La Commission Économique pour l'Amérique latine et les Caraïbes (CEPALC) a fait état dans son dernier rapport de statistiques modestes sur le plan macroéconomique en 2018 pour Haïti.

La croissance du Produit Intérieur Brut (PIB) d'Haïti est estimée à 1,4% (1,2% en 2017).
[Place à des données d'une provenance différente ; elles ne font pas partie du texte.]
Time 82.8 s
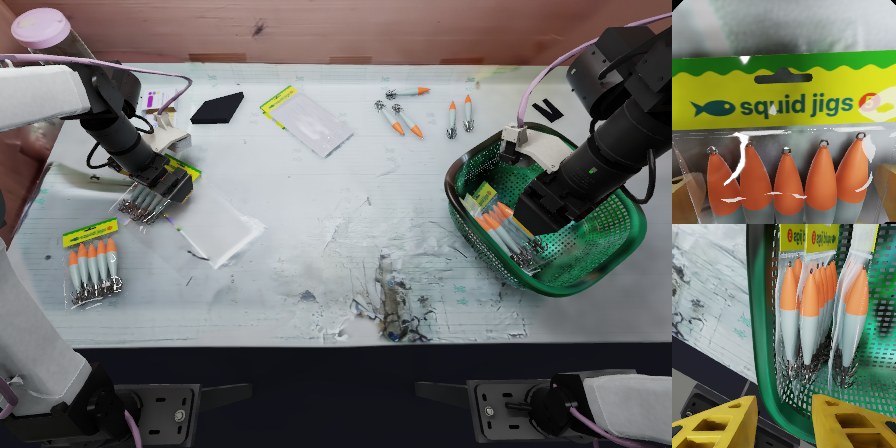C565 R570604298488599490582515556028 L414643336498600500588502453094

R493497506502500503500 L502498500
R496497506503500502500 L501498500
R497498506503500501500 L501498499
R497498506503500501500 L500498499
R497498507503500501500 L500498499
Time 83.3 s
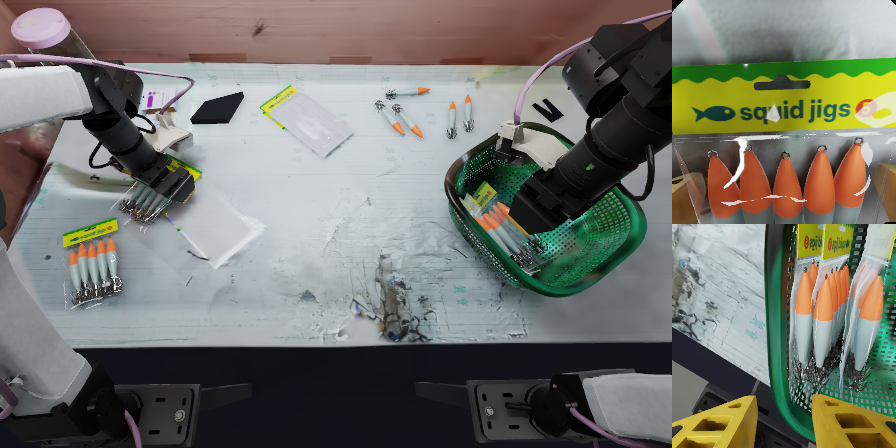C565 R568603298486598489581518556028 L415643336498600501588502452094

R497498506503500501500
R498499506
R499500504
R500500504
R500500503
La CEPALC note la persistance d'une dynamique inflationniste de 14,6% (15,4% en 2017), un déficit public important de 6,5% du PIB (3,9% en 2017) et une augmentation du déficit de la balance courante de 3,5% du PIB (2,9% en 2017), ajouté à une forte dépréciation de la gourde.
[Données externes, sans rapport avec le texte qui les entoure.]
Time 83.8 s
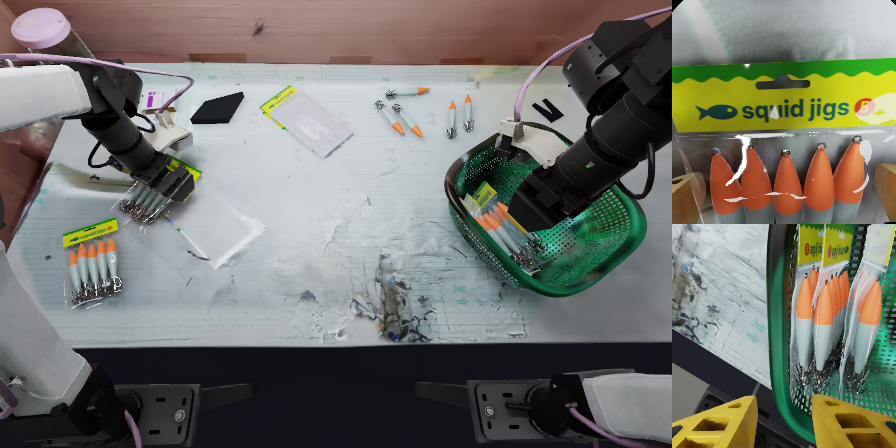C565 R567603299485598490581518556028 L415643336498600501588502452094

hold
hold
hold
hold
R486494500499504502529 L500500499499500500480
De plus la CEPALC révèle que le l'accord Staff monitoring paraphé en février 2018 avec le Fonds Monétaire International (FMI) n'est plus valide. Les autorités haitiennes avaient abandonné le projet de forte hausse des prix de l'essence suite un violentes émeutes de juillet 2018.

L'annulation de l'accord avec le FMI entrainne la perte d'un appui budgétaire important. Le gouvernement n'a pas respecté des critères quantitatifs entre autres le déficit du secteur public et le niveau des réserves.

Les autorités ont également échoué dans leur tentative de réaliser des réformes dans le secteur électrique et la réduction des subventions du carburant qui entraîne des dépenses supérieures à 200 millions de dollars par an.

En ce qui a trait aux autres pays de la région la République dominicaine pourrait boucler l'année 2018 avec un taux de croissance de 6,3%, le plus fort dans la région. Ensuite Antigua-et-Barbuda (5,3%), Grenade (5,2%), Bolivie (4,4%), Panama (4,2%), Paraguay (4,2%), Chili (3,9%), Pérou (3,8%), Honduras (3,7%), Guyane (3,4%), Saint-Vincent-et-les Grenadines (3,2%) et Costa Rica (3%), Mexique (2,2%), Uruguay (1,9%), Suriname (1,9%), Trinidad and Tobago (1,9%), Jamaïque (1,5%), Haïti (1,4%), le Brésil (1,3%), Cuba (1,1%) et l'Équateur (1%).

Trois autres états arrivent avec des taux de croissance négatifs : Venezuela -15% , la Dominique (-4,4%) et l'Argentine (-2,6%).